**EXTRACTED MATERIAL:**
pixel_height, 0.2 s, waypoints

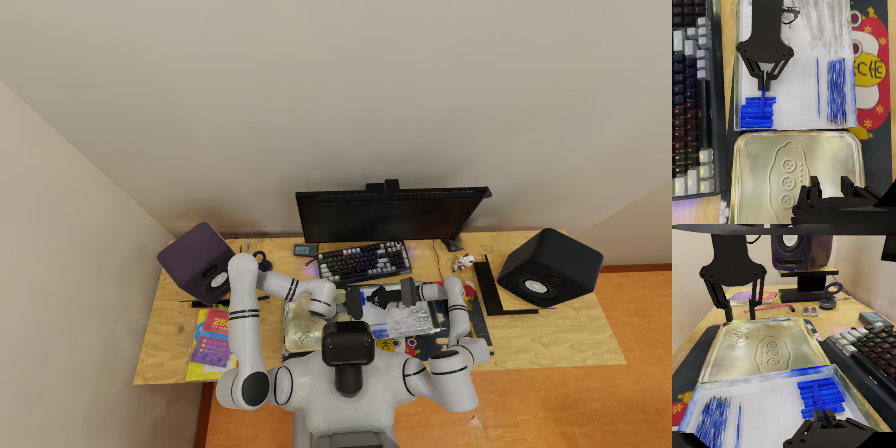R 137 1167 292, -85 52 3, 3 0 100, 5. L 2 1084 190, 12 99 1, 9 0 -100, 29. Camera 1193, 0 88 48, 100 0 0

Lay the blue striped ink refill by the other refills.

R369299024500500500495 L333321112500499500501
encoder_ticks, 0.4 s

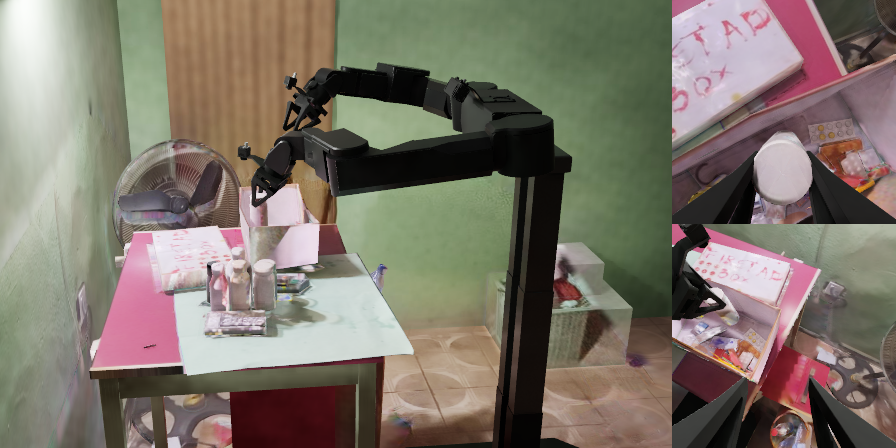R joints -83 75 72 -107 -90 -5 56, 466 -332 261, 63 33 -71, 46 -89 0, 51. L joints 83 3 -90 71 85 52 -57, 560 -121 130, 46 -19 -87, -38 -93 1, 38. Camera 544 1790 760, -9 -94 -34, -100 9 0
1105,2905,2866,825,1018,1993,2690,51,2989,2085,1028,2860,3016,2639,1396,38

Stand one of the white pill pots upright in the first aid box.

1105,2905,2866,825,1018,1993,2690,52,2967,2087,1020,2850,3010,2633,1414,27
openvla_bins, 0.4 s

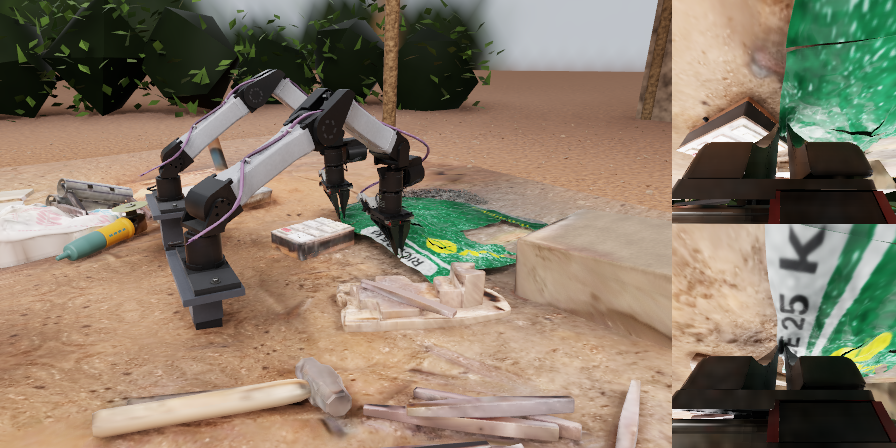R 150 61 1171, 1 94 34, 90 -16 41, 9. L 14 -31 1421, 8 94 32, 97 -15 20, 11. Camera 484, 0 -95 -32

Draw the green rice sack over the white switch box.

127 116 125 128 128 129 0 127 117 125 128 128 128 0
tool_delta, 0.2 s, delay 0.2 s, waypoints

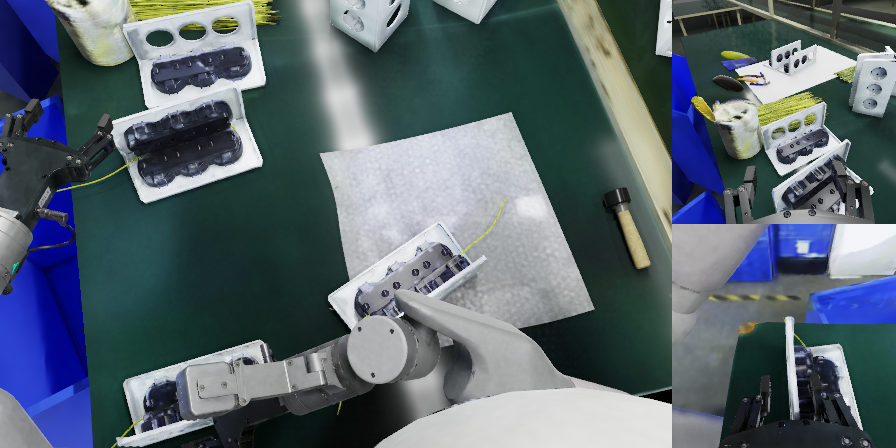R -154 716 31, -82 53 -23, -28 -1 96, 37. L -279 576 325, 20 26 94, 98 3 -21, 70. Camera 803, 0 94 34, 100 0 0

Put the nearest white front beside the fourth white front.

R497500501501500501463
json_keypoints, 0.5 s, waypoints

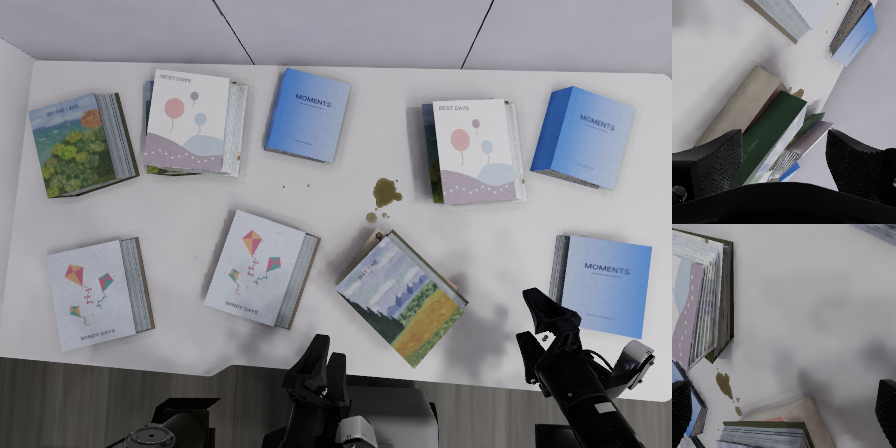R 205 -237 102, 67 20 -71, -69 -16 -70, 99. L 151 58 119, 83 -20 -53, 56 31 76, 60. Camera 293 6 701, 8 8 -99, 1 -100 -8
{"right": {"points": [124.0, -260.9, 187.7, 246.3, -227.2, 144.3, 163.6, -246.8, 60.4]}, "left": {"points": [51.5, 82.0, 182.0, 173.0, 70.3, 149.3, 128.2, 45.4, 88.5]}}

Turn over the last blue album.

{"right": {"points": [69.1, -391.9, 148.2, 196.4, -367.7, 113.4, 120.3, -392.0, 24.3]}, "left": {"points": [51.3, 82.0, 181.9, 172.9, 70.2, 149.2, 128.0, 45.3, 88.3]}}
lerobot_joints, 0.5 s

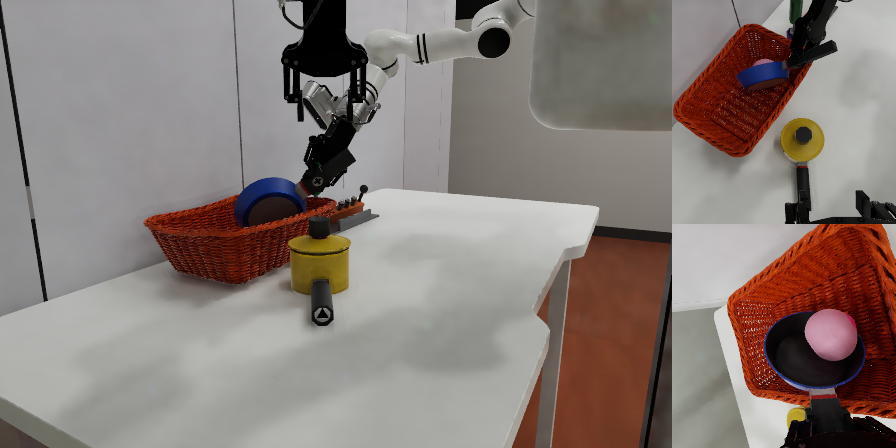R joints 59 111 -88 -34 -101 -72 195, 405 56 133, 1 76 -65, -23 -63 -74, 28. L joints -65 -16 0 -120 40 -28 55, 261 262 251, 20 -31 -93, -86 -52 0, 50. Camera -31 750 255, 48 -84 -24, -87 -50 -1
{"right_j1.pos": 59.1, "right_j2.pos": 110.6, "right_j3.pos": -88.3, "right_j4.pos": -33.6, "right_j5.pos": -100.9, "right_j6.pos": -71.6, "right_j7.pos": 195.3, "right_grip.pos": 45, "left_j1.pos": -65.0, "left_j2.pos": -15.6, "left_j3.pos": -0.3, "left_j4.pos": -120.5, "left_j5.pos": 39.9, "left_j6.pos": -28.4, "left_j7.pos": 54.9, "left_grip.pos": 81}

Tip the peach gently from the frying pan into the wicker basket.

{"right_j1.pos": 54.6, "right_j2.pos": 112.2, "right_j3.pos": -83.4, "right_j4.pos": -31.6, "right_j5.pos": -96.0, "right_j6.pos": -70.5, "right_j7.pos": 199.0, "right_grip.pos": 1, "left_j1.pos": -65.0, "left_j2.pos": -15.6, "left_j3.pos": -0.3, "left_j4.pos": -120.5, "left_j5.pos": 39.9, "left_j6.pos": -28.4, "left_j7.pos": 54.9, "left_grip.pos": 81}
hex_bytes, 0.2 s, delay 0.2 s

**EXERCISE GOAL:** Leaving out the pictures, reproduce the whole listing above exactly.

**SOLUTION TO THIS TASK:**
pixel_height, 0.2 s, waypoints

R 137 1167 292, -85 52 3, 3 0 100, 5. L 2 1084 190, 12 99 1, 9 0 -100, 29. Camera 1193, 0 88 48, 100 0 0

Lay the blue striped ink refill by the other refills.

R369299024500500500495 L333321112500499500501
encoder_ticks, 0.4 s

R joints -83 75 72 -107 -90 -5 56, 466 -332 261, 63 33 -71, 46 -89 0, 51. L joints 83 3 -90 71 85 52 -57, 560 -121 130, 46 -19 -87, -38 -93 1, 38. Camera 544 1790 760, -9 -94 -34, -100 9 0
1105,2905,2866,825,1018,1993,2690,51,2989,2085,1028,2860,3016,2639,1396,38

Stand one of the white pill pots upright in the first aid box.

1105,2905,2866,825,1018,1993,2690,52,2967,2087,1020,2850,3010,2633,1414,27
openvla_bins, 0.4 s

R 150 61 1171, 1 94 34, 90 -16 41, 9. L 14 -31 1421, 8 94 32, 97 -15 20, 11. Camera 484, 0 -95 -32

Draw the green rice sack over the white switch box.

127 116 125 128 128 129 0 127 117 125 128 128 128 0
tool_delta, 0.2 s, delay 0.2 s, waypoints

R -154 716 31, -82 53 -23, -28 -1 96, 37. L -279 576 325, 20 26 94, 98 3 -21, 70. Camera 803, 0 94 34, 100 0 0

Put the nearest white front beside the fourth white front.

R497500501501500501463
json_keypoints, 0.5 s, waypoints

R 205 -237 102, 67 20 -71, -69 -16 -70, 99. L 151 58 119, 83 -20 -53, 56 31 76, 60. Camera 293 6 701, 8 8 -99, 1 -100 -8
{"right": {"points": [124.0, -260.9, 187.7, 246.3, -227.2, 144.3, 163.6, -246.8, 60.4]}, "left": {"points": [51.5, 82.0, 182.0, 173.0, 70.3, 149.3, 128.2, 45.4, 88.5]}}

Turn over the last blue album.

{"right": {"points": [69.1, -391.9, 148.2, 196.4, -367.7, 113.4, 120.3, -392.0, 24.3]}, "left": {"points": [51.3, 82.0, 181.9, 172.9, 70.2, 149.2, 128.0, 45.3, 88.3]}}
lerobot_joints, 0.5 s

R joints 59 111 -88 -34 -101 -72 195, 405 56 133, 1 76 -65, -23 -63 -74, 28. L joints -65 -16 0 -120 40 -28 55, 261 262 251, 20 -31 -93, -86 -52 0, 50. Camera -31 750 255, 48 -84 -24, -87 -50 -1
{"right_j1.pos": 59.1, "right_j2.pos": 110.6, "right_j3.pos": -88.3, "right_j4.pos": -33.6, "right_j5.pos": -100.9, "right_j6.pos": -71.6, "right_j7.pos": 195.3, "right_grip.pos": 45, "left_j1.pos": -65.0, "left_j2.pos": -15.6, "left_j3.pos": -0.3, "left_j4.pos": -120.5, "left_j5.pos": 39.9, "left_j6.pos": -28.4, "left_j7.pos": 54.9, "left_grip.pos": 81}

Tip the peach gently from the frying pan into the wicker basket.

{"right_j1.pos": 54.6, "right_j2.pos": 112.2, "right_j3.pos": -83.4, "right_j4.pos": -31.6, "right_j5.pos": -96.0, "right_j6.pos": -70.5, "right_j7.pos": 199.0, "right_grip.pos": 1, "left_j1.pos": -65.0, "left_j2.pos": -15.6, "left_j3.pos": -0.3, "left_j4.pos": -120.5, "left_j5.pos": 39.9, "left_j6.pos": -28.4, "left_j7.pos": 54.9, "left_grip.pos": 81}
hex_bytes, 0.2 s, delay 0.2 s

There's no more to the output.